Banyak sejarawan dan psikolog menyebut bahwa
pengalaman masa kecil yang penuh ujian dapat membentuk karakter kuat dalam diri
seseorang. Nabi Muhammad SAW tumbuh dalam kesederhanaan, jauh dari kemewahan
dan perlindungan berlebih. Ia berpindah-pindah pengasuhan—dari ibunya, ke
kakeknya Abdul Muthalib, lalu ke pamannya Abu Thalib.
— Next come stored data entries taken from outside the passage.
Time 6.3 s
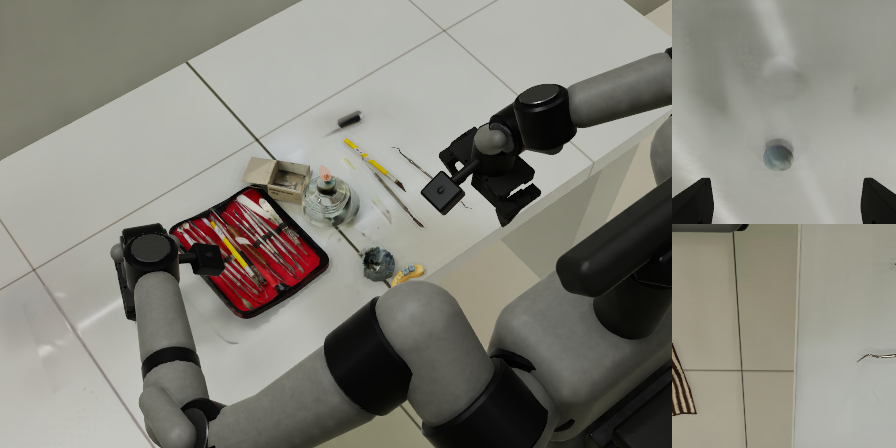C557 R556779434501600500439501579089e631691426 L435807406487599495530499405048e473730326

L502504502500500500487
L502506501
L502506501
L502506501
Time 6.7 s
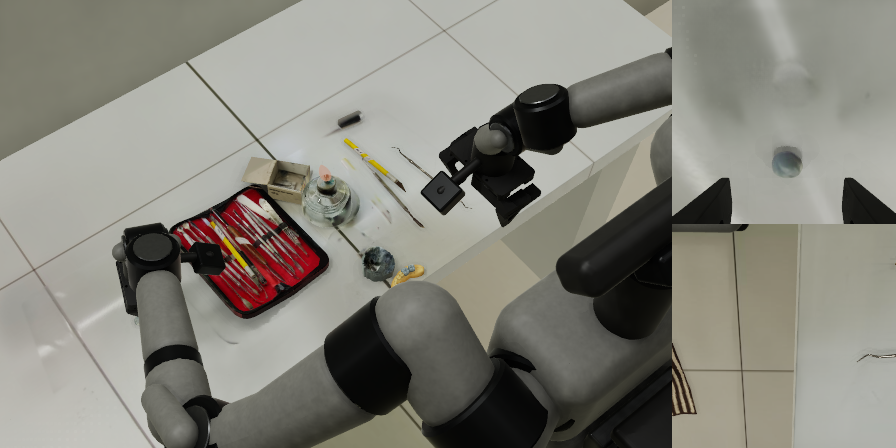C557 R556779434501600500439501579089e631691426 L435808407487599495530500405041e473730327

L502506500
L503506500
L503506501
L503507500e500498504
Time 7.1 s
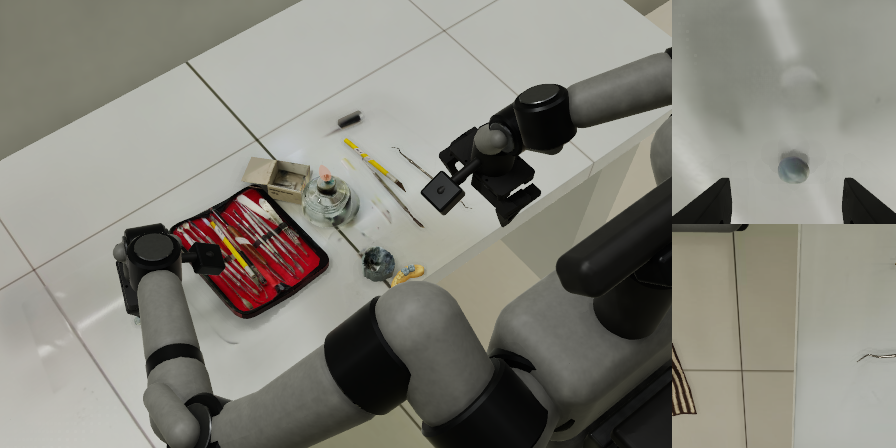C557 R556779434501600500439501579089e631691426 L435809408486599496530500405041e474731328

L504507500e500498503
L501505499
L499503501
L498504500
Namun justru dari ujian-ujian itulah, terbentuk pribadi
yang sangat peka terhadap penderitaan, adil terhadap yang lemah, dan penuh
kasih terhadap anak yatim serta kaum miskin. Hal ini tercermin dalam banyak
sabdanya, seperti: “Aku dan orang yang menanggung anak yatim (kedudukannya)
di surga seperti ini,”
(sambil mengisyaratkan jari telunjuk dan jari tengah dan merenggangkan
keduanya). (HR. Bukhari)
Empati Nabi terhadap anak-anak yatim dan mereka yang
terpinggirkan bukanlah teori kosong, melainkan berasal dari pengalaman pribadi
yang sangat nyata. Ia tahu rasa kehilangan, sepi, dan butuh perlindungan—dan
karena itulah beliau menjadi pelindung sejati bagi orang-orang yang lemah.
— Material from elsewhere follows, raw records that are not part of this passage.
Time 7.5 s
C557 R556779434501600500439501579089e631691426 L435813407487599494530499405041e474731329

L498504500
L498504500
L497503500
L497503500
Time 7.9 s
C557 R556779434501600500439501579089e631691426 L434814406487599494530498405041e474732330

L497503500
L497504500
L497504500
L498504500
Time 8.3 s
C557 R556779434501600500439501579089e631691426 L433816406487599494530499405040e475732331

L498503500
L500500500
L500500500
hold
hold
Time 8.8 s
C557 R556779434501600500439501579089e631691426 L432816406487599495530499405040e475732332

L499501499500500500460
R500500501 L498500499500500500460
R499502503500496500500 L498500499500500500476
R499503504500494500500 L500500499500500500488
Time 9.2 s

Kematian Abdullah sebelum kelahiran Nabi Muhammad SAW
bukan hanya sebuah catatan sejarah. Ia mengajarkan banyak hal : tentang
keikhlasan menerima takdir dan qodho dari Allah, tentang pentingnya membangun
kekuatan jiwa sejak dini, dan tentang kasih sayang kepada mereka yang tak
memiliki pelindung.
Dalam konteks modern, anak-anak yatim masih menjadi
kelompok rentan yang membutuhkan perhatian dan dukungan. Meneladani Rasulullah
SAW berarti menumbuhkan kepedulian sosial dan memperjuangkan keadilan bagi
mereka yang lemah, terutama anak-anak yatim, fakir miskin, dan kaum dhuafa.
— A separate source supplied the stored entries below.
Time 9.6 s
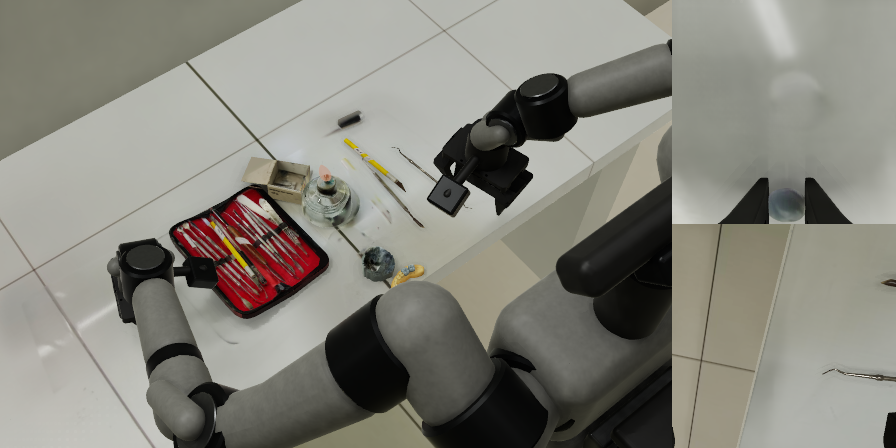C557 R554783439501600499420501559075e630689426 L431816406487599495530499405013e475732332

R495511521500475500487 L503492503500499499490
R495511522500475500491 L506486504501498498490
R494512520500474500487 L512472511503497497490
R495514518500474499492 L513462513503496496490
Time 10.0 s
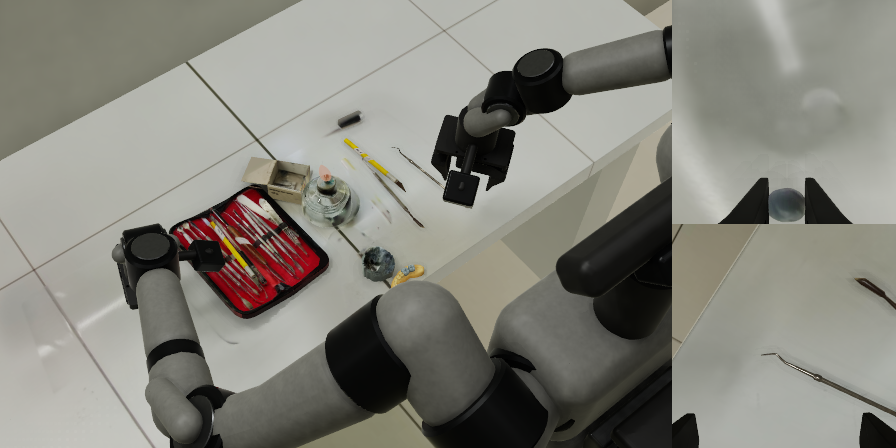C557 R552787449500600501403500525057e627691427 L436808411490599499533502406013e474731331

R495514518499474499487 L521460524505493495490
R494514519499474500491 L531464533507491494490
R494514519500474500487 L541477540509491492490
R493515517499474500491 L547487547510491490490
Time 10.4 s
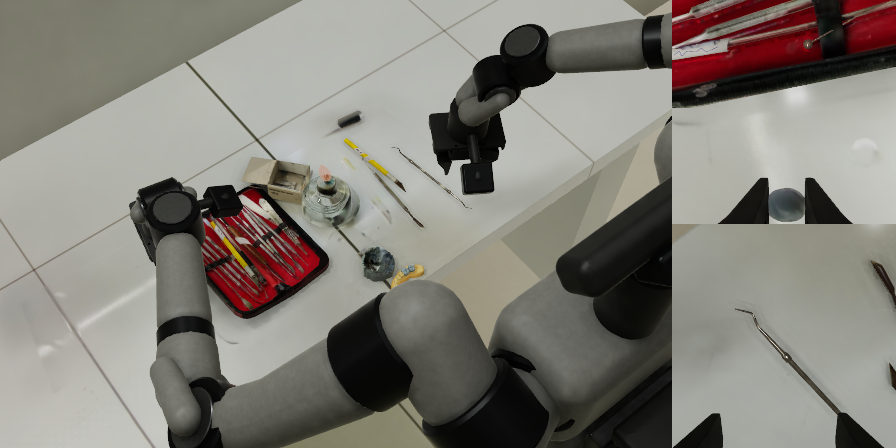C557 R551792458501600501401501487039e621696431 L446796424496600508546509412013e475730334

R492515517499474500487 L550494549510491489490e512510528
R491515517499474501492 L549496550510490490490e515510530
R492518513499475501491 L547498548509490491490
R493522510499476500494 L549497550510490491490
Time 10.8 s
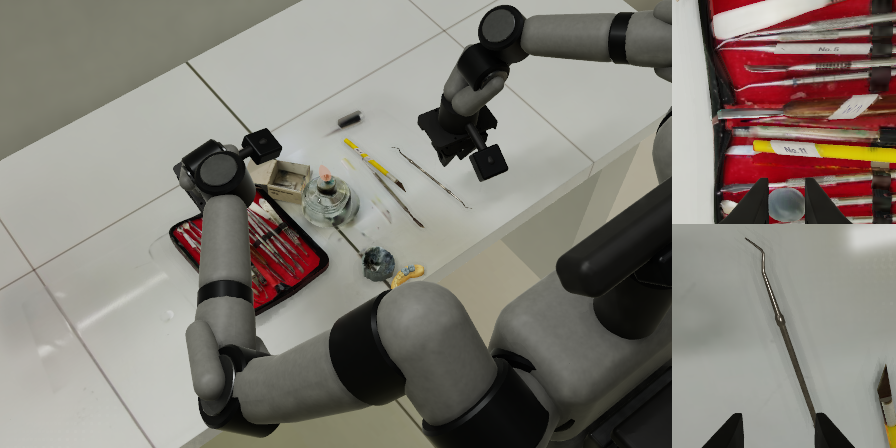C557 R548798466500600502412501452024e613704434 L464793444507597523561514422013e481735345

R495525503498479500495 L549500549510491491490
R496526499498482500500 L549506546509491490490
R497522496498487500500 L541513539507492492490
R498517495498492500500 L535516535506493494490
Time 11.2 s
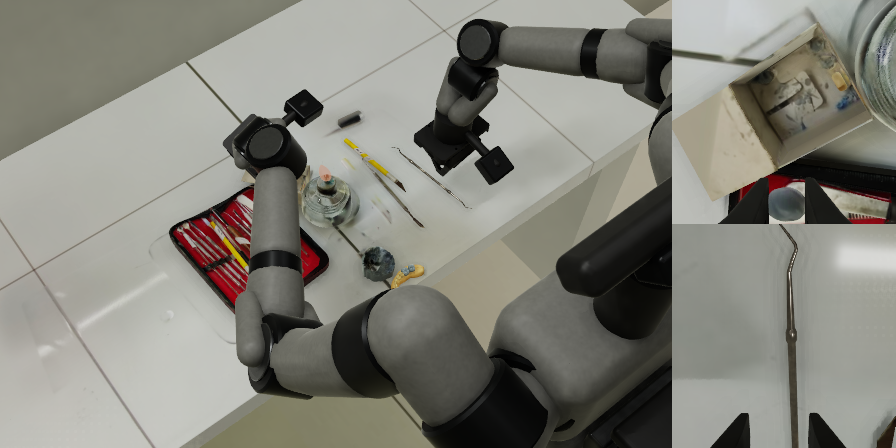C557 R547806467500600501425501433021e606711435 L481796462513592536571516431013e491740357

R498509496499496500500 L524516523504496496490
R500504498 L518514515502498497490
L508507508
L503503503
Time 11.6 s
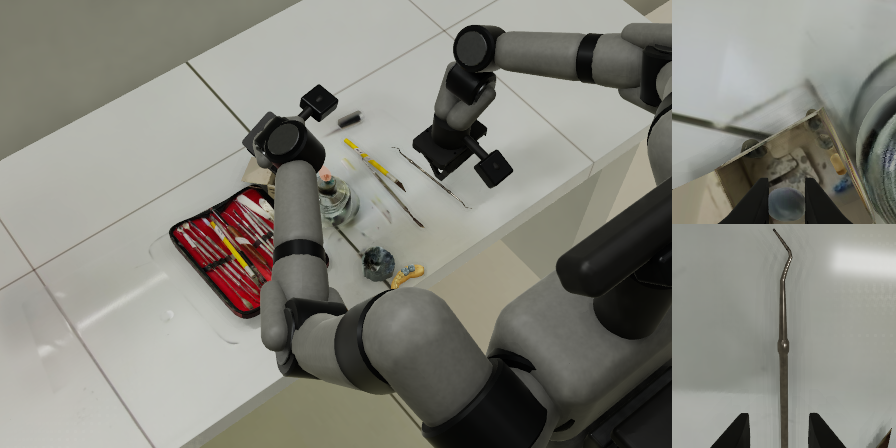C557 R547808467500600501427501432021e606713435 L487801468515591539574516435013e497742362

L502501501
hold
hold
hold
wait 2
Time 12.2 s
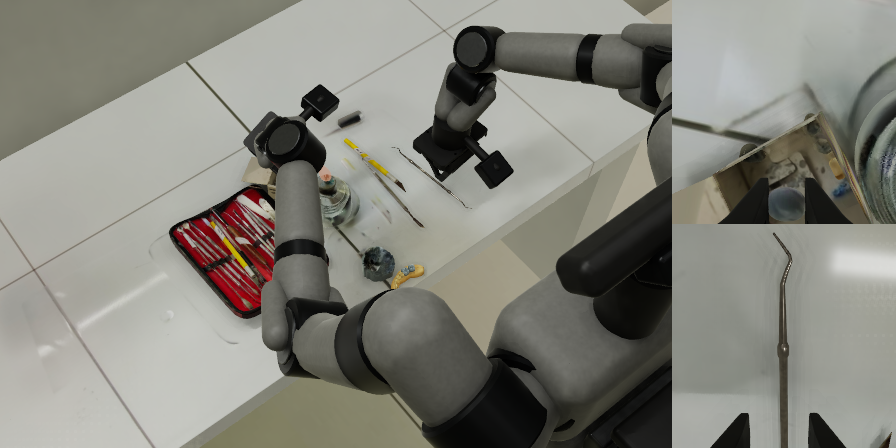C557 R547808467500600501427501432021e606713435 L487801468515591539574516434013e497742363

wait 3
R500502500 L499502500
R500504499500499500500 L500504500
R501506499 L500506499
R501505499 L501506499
Tentang dunia dan akhirat. Dan mereka bertanya
kepadamu tentang anak yatim, katakalah: "Mengurus urusan mereka secara
patut adalah baik, dan jika kamu bergaul dengan mereka, maka mereka adalah
saudaramu; dan Allah mengetahui siapa yang membuat kerusakan dari yang
mengadakan perbaikan. Dan jikalau Allah menghendaki, niscaya Dia dapat
mendatangkan kesulitan kepadamu. Sesungguhnya Allah Maha Perkasa lagi Maha
Bijaksana (QS Al Baqarah : 220)
Kisah Nabi Muhammad SAW yang lahir sebagai yatim
adalah salah satu dari sekian banyak kisah mengharukan yang membentuk karakter
dan jalan hidup beliau sebagai rahmatan lil ‘alamin. Meskipun tidak pernah
mengenal ayahnya, beliau tumbuh menjadi pribadi yang paling mulia dalam sejarah
umat manusia. Kepergian Abdullah sebelum kelahiran Rasulullah bukanlah akhir
dari harapan, melainkan awal dari misi besar yang telah Allah siapkan bagi sang
Nabi terakhir. Bagi kita, kisah ini adalah pengingat bahwa kesulitan di awal
kehidupan bukan penghalang untuk menjadi cahaya bagi dunia.